Durante a semana, o Expan[1]são visitou cinco terminais informais interprovinciais, nomeadamente, Mercado do 30 - Parque do Águia, Ti Show em Viana, Rocha Pinto, Benfica e Kicolo. Todos estes parques cobram taxa de parque, em alguns casos a rondar os 70 mil Kz por autocarro. Tudo por via informal e sem qualquer factura. Nestes pontos, o anormal é visto como normal, ou seja, carregar acima da capacidade do transporte é do conhecimento de todos. Até dos clientes. Os mini-autocarros têm capacidade para 30 lugares mas levam 37 passageiros e chegam a encaixar, por uma viagem de Luanda ao Huambo, 267 mil Kz, considerando o preço oficial do bilhete a 7.500 Kz e de 6.000 Kz para os lugares do "sistema".

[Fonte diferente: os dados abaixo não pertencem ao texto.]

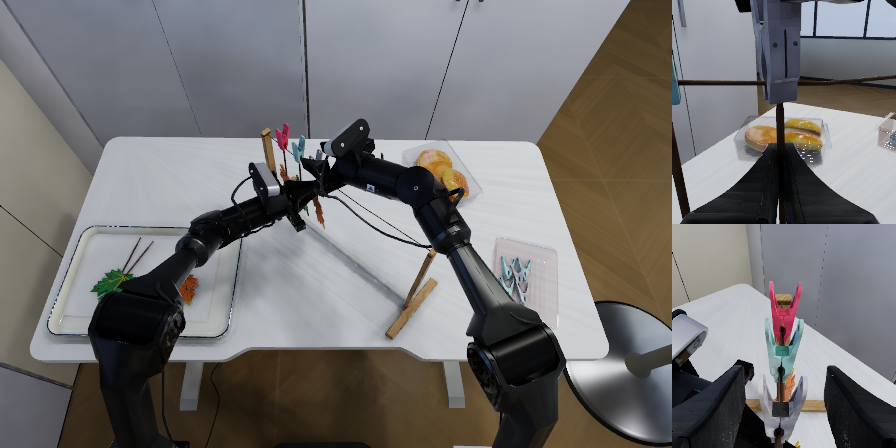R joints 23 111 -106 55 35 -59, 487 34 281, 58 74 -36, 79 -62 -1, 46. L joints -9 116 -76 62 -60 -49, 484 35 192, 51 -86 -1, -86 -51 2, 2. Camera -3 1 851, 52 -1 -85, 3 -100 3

Do total do valor recolhido junto dos passageiros, descontam os gastos com a taxa de parque, combustível, "micha" ou "saldo" do agente de trânsito nos controlos e alimentação do motorista. No final da jornada, o rendimento líquido fixa-se em 50% da facturação. "As despesas são relativas e dependem de vários factores, por vezes gastamos mais e outras vezes gastamos menos. Há dias em que encontramos mais controlos e o agente da polícia pode cobrar 1.000 Kz. Outras vezes pedem muito mais do que isso, depende da infracção ou do estado da viatura", ressalva um dos motoristas ouvido pelo Expansão.

A Direcção Nacional de Viação e Trânsito para saber se tem conhecimento destas práticas e sobre as medidas em vigor para mitigar os casos de corrupção. No entanto, não foi possível obter uma resposta até ao fecho desta edição.